3. Engage in Rigorous Debate
An important key to better decision making is to encourage a
rigorous debate of the issue at hand. Good managers recognize that
constructive conflict based on divergent points of view can bring a
problem into focus, clarify people’s ideas, stimulate creative, and
improve limit the role of bias, create a broader understanding of
issues and alternatives, and improve decision quality.
4. Avoid Groupthink
It is important for managers to remember that some disagreement
and conflict is much healthier than blind agreement. Pressures for
the conformity exist in almost any group, and particularly when
people in a group like one another, they tend to avoid anything that
might create disharmony.

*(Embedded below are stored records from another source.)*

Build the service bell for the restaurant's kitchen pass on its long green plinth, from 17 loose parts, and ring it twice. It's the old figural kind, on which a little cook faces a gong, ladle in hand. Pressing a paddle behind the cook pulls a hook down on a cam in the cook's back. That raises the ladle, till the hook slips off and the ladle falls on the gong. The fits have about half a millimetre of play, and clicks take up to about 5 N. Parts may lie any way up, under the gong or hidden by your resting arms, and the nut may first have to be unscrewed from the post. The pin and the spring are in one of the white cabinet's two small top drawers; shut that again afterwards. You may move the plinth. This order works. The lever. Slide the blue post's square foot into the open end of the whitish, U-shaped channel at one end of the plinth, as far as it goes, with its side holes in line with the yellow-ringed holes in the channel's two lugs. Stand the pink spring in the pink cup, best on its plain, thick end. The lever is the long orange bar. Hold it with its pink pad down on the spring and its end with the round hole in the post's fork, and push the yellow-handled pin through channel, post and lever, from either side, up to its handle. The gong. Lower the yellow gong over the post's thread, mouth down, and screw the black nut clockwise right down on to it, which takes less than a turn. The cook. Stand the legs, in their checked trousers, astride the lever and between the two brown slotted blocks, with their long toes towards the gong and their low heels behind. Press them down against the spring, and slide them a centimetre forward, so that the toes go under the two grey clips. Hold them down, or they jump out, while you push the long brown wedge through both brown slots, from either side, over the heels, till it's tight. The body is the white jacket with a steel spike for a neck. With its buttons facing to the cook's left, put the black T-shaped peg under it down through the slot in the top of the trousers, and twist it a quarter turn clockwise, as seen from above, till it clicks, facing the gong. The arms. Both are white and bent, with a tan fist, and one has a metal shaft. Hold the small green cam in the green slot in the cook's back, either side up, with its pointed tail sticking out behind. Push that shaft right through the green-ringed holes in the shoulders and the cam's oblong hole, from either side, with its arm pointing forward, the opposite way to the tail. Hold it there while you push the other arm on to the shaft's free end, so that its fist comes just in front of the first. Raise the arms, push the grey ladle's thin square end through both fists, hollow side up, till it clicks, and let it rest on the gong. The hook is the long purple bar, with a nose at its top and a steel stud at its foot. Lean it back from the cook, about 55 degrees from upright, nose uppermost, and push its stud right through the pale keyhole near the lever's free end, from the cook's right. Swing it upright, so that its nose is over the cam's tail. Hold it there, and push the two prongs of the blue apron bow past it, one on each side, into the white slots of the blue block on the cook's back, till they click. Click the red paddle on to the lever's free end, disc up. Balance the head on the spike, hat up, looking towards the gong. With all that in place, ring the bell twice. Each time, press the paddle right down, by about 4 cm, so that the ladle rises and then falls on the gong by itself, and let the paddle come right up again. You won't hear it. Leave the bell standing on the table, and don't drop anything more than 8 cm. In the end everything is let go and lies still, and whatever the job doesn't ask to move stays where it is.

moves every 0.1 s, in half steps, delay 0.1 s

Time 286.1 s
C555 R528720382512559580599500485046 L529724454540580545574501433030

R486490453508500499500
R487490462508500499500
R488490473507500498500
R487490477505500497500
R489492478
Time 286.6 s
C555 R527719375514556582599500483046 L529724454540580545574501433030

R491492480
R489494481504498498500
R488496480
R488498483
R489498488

Groupthink refers to the tendency of
people in groups to suppress contrary opinions. 75 When people slip
into groupthink, the desire for harmony out weighs concerns over
decision quality. Group members emphasize maintaining unity rather
than realistically challenging problems and alternatives. People
censor their personal opnions and are reluctant to criticize the
opinions of others.
5. Know When to Bail
In a fast-paced environment, good managers encourage
risk taking and learning from mistakes, but they also
aren’t hesitant to pull the plug on something that isn’t
working.
6. Do a Postmortem
To improve decision making, managers need to reflect and
learn from every decision they make. When people review
the results of their decisions, they learn valuable lessons
about how to do things better in the future.